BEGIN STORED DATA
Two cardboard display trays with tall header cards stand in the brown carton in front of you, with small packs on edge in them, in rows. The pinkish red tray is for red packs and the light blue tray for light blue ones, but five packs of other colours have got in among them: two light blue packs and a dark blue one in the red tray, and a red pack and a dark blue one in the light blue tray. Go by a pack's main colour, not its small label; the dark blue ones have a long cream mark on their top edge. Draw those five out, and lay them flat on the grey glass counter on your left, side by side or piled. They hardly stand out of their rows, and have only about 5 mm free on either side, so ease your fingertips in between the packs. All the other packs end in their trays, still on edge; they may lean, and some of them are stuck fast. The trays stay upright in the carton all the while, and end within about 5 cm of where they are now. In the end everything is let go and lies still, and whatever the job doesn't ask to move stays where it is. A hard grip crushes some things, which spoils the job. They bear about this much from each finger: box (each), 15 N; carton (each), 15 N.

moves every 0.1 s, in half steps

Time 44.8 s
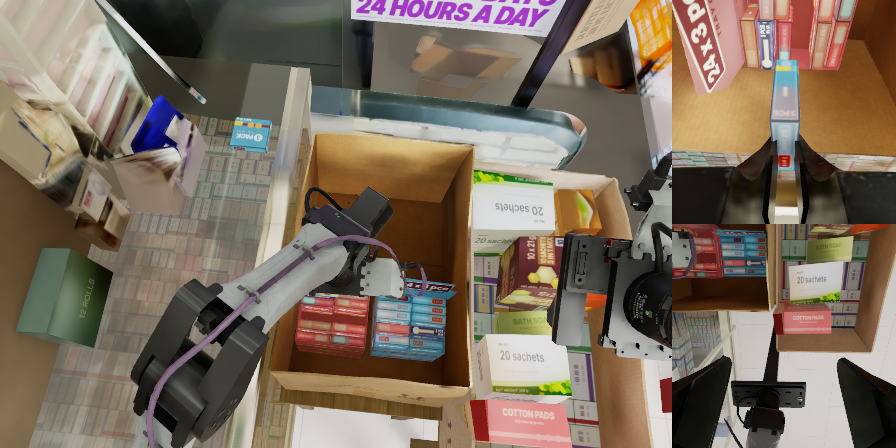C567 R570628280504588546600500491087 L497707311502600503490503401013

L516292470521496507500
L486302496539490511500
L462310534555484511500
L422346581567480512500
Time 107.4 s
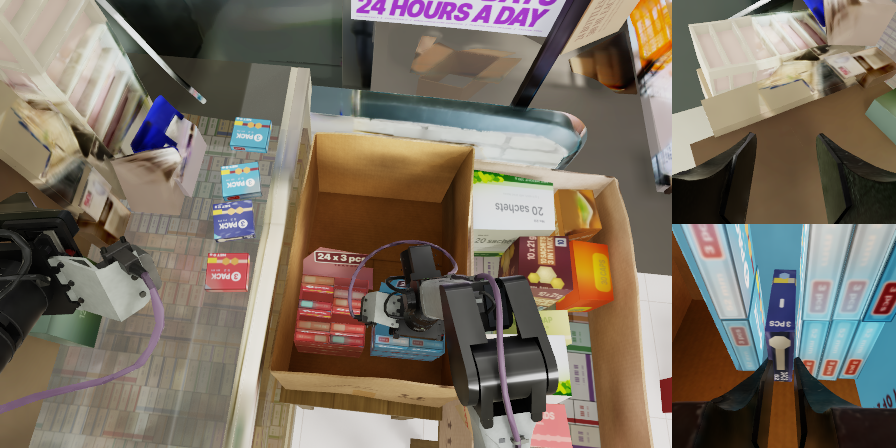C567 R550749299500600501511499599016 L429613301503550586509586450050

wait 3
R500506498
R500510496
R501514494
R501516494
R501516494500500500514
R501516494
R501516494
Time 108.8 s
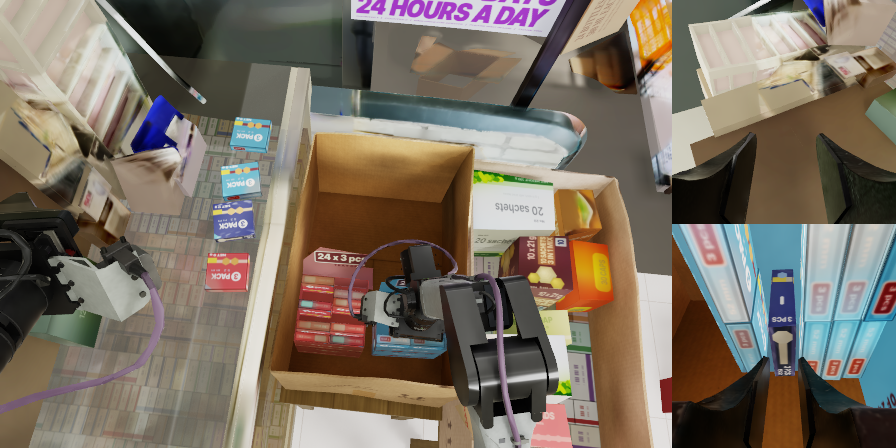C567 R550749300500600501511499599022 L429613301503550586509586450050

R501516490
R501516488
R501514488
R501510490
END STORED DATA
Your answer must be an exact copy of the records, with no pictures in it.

Two cardboard display trays with tall header cards stand in the brown carton in front of you, with small packs on edge in them, in rows. The pinkish red tray is for red packs and the light blue tray for light blue ones, but five packs of other colours have got in among them: two light blue packs and a dark blue one in the red tray, and a red pack and a dark blue one in the light blue tray. Go by a pack's main colour, not its small label; the dark blue ones have a long cream mark on their top edge. Draw those five out, and lay them flat on the grey glass counter on your left, side by side or piled. They hardly stand out of their rows, and have only about 5 mm free on either side, so ease your fingertips in between the packs. All the other packs end in their trays, still on edge; they may lean, and some of them are stuck fast. The trays stay upright in the carton all the while, and end within about 5 cm of where they are now. In the end everything is let go and lies still, and whatever the job doesn't ask to move stays where it is. A hard grip crushes some things, which spoils the job. They bear about this much from each finger: box (each), 15 N; carton (each), 15 N.

moves every 0.1 s, in half steps

Time 44.8 s
C567 R570628280504588546600500491087 L497707311502600503490503401013

L516292470521496507500
L486302496539490511500
L462310534555484511500
L422346581567480512500
Time 107.4 s
C567 R550749299500600501511499599016 L429613301503550586509586450050

wait 3
R500506498
R500510496
R501514494
R501516494
R501516494500500500514
R501516494
R501516494
Time 108.8 s
C567 R550749300500600501511499599022 L429613301503550586509586450050

R501516490
R501516488
R501514488
R501510490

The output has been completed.